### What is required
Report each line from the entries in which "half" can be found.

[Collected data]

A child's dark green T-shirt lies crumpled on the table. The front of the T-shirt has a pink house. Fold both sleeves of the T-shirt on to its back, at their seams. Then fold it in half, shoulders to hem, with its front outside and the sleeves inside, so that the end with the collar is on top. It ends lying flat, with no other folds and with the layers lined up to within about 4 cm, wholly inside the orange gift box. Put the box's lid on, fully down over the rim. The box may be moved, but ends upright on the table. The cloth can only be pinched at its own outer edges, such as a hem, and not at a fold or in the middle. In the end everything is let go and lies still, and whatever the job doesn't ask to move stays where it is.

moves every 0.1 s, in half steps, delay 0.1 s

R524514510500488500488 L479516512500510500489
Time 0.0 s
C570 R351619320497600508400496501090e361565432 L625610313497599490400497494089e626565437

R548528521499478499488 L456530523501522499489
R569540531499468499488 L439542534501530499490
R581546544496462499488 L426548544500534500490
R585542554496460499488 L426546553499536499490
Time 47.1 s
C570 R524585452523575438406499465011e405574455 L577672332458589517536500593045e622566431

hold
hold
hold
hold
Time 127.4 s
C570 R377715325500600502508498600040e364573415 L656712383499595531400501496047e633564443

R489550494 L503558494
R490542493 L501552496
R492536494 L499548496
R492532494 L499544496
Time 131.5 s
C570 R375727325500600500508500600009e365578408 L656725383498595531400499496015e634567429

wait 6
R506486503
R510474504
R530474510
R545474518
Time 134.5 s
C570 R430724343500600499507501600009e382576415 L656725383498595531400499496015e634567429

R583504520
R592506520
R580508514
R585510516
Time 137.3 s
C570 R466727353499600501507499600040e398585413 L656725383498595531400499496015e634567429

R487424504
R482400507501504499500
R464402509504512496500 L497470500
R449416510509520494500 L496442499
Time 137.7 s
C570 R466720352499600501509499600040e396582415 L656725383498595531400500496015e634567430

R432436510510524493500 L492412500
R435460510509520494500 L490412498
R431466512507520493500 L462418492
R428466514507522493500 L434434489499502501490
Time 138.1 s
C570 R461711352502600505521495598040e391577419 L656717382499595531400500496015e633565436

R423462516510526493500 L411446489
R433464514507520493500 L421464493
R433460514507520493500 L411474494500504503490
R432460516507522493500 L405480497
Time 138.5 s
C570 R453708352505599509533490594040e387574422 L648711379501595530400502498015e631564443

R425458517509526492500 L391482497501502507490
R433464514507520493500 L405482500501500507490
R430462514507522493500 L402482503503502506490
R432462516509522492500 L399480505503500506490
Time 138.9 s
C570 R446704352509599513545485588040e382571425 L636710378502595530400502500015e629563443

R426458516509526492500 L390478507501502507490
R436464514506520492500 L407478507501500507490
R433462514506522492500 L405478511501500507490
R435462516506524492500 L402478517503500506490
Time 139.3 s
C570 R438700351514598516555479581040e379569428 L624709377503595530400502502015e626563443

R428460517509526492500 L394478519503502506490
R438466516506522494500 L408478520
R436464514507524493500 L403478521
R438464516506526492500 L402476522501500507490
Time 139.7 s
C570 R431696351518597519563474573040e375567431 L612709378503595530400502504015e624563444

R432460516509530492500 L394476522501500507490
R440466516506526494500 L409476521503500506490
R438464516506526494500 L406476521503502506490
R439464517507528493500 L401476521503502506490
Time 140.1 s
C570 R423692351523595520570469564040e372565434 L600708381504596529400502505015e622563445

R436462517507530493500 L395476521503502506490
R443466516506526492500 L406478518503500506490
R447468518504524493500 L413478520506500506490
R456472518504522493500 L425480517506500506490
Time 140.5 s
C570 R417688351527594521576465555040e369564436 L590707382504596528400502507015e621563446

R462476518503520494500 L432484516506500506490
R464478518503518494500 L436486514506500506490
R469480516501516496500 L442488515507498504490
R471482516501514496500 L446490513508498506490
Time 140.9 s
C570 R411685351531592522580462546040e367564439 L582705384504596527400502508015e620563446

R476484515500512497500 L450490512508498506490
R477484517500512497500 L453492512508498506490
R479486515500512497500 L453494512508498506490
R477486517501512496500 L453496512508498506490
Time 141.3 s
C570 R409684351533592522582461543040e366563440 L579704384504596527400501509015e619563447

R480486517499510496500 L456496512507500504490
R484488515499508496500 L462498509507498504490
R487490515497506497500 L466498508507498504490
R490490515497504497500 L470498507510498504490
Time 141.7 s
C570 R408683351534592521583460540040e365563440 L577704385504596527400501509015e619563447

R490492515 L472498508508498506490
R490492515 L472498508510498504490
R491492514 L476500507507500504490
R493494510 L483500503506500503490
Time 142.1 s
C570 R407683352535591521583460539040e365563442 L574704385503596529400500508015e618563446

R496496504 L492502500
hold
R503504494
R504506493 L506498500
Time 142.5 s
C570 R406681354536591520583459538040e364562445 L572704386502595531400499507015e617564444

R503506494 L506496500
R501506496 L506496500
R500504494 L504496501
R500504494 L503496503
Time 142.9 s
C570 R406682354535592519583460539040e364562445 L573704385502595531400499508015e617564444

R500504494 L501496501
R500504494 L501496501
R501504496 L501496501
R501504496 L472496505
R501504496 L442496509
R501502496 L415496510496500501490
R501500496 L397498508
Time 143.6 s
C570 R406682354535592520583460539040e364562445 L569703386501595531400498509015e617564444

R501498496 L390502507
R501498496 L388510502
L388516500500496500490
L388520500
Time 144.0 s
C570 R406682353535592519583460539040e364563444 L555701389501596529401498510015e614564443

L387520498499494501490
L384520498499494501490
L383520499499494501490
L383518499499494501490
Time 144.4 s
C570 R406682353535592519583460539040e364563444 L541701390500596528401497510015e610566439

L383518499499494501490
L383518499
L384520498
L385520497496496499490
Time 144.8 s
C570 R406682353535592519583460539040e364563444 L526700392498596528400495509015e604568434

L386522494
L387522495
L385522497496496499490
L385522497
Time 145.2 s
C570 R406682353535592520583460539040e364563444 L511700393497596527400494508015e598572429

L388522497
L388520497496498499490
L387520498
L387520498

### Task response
A child's dark green T-shirt lies crumpled on the table. The front of the T-shirt has a pink house. Fold both sleeves of the T-shirt on to its back, at their seams. Then fold it in half, shoulders to hem, with its front outside and the sleeves inside, so that the end with the collar is on top. It ends lying flat, with no other folds and with the layers lined up to within about 4 cm, wholly inside the orange gift box. Put the box's lid on, fully down over the rim. The box may be moved, but ends upright on the table. The cloth can only be pinched at its own outer edges, such as a hem, and not at a fold or in the middle. In the end everything is let go and lies still, and whatever the job doesn't ask to move stays where it is.
moves every 0.1 s, in half steps, delay 0.1 s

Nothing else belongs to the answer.